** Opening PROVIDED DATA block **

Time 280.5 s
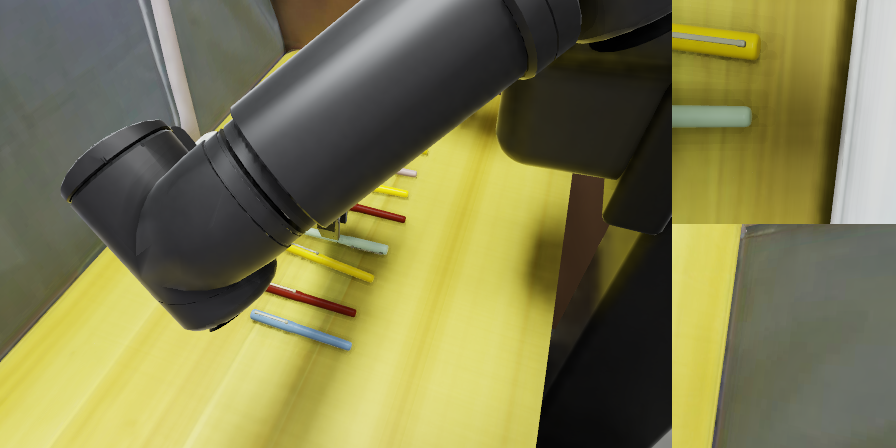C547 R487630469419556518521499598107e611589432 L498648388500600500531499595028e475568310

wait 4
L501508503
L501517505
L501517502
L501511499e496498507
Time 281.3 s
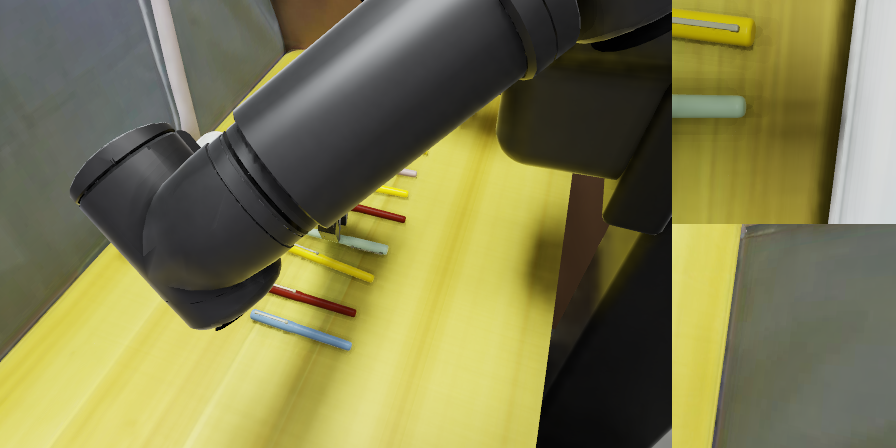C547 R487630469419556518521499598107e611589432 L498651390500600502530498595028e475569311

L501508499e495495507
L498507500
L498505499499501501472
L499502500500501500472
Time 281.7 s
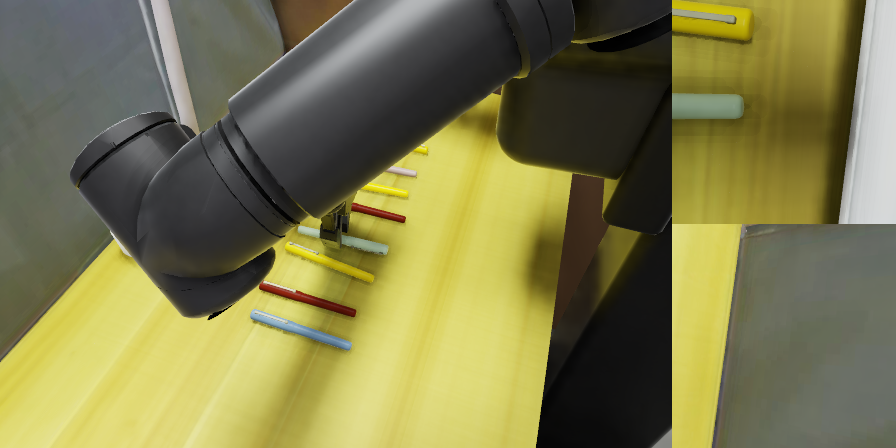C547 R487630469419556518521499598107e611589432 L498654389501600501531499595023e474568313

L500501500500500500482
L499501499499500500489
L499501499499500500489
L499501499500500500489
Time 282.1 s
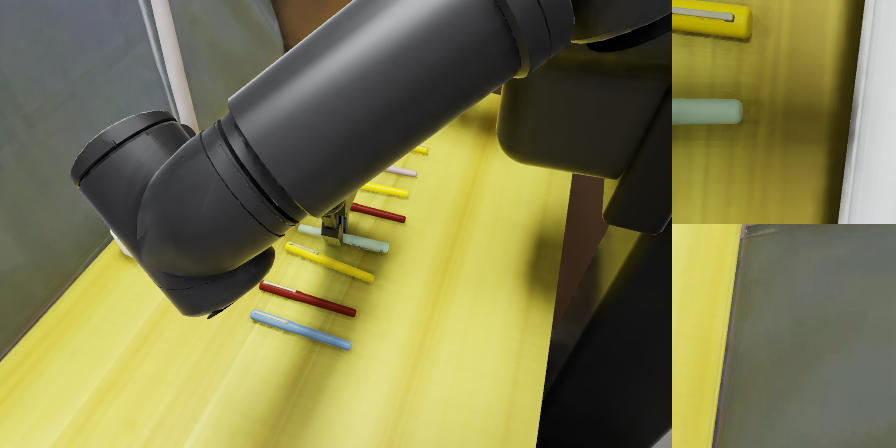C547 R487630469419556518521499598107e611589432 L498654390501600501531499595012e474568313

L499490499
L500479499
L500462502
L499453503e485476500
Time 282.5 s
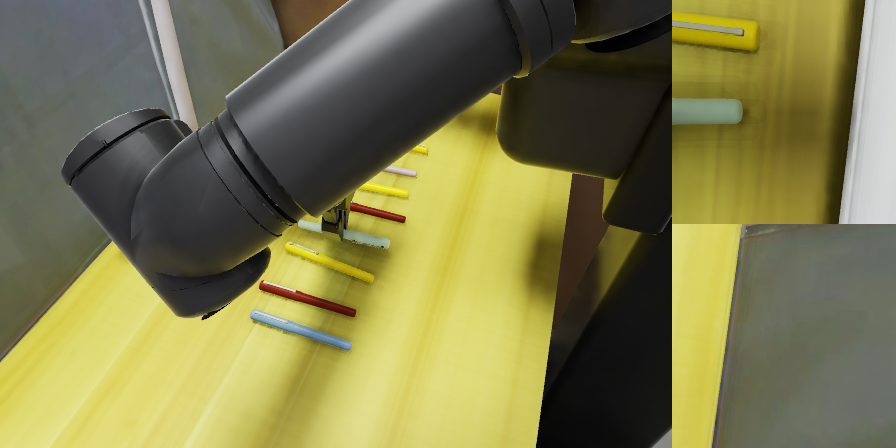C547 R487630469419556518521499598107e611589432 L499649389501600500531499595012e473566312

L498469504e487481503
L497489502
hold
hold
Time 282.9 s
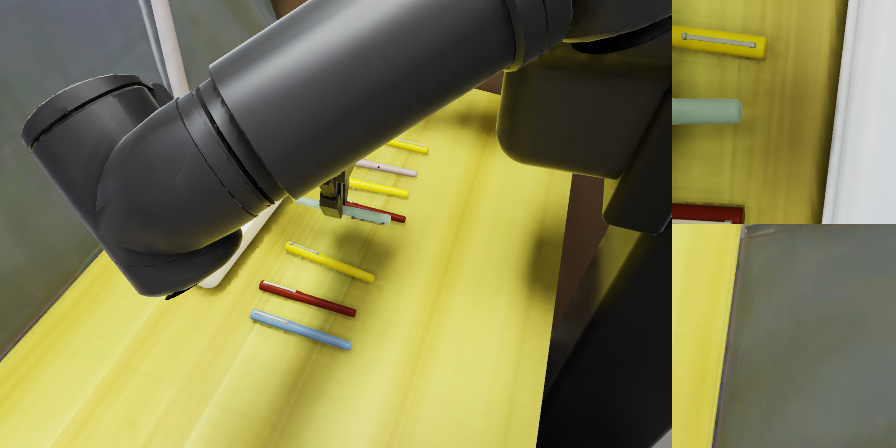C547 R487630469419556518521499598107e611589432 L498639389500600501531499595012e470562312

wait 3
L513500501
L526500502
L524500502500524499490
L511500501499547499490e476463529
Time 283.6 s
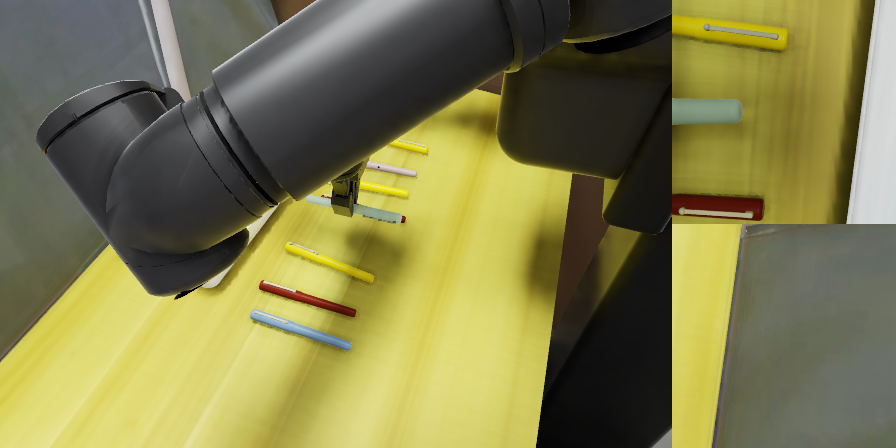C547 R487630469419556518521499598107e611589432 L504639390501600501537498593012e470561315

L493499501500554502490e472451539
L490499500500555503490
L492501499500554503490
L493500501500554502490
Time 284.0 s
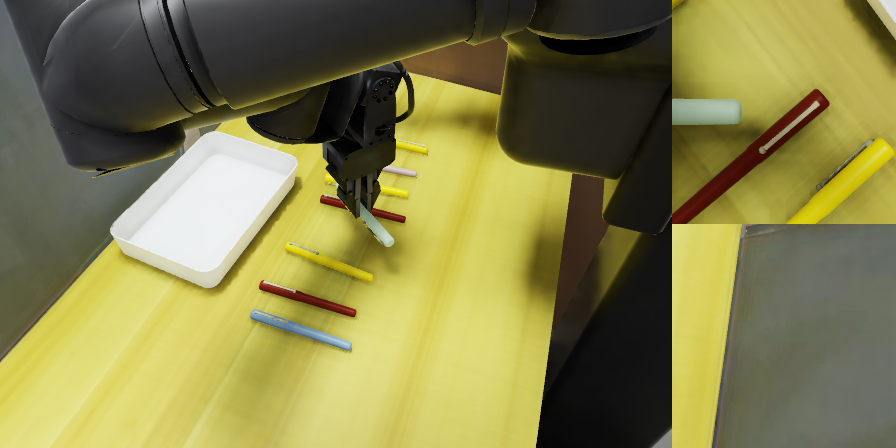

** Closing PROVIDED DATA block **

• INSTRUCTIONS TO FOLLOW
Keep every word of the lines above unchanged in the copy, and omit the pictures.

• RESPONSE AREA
Time 280.5 s
C547 R487630469419556518521499598107e611589432 L498648388500600500531499595028e475568310

wait 4
L501508503
L501517505
L501517502
L501511499e496498507
Time 281.3 s
C547 R487630469419556518521499598107e611589432 L498651390500600502530498595028e475569311

L501508499e495495507
L498507500
L498505499499501501472
L499502500500501500472
Time 281.7 s
C547 R487630469419556518521499598107e611589432 L498654389501600501531499595023e474568313

L500501500500500500482
L499501499499500500489
L499501499499500500489
L499501499500500500489
Time 282.1 s
C547 R487630469419556518521499598107e611589432 L498654390501600501531499595012e474568313

L499490499
L500479499
L500462502
L499453503e485476500
Time 282.5 s
C547 R487630469419556518521499598107e611589432 L499649389501600500531499595012e473566312

L498469504e487481503
L497489502
hold
hold
Time 282.9 s
C547 R487630469419556518521499598107e611589432 L498639389500600501531499595012e470562312

wait 3
L513500501
L526500502
L524500502500524499490
L511500501499547499490e476463529
Time 283.6 s
C547 R487630469419556518521499598107e611589432 L504639390501600501537498593012e470561315

L493499501500554502490e472451539
L490499500500555503490
L492501499500554503490
L493500501500554502490
Time 284.0 s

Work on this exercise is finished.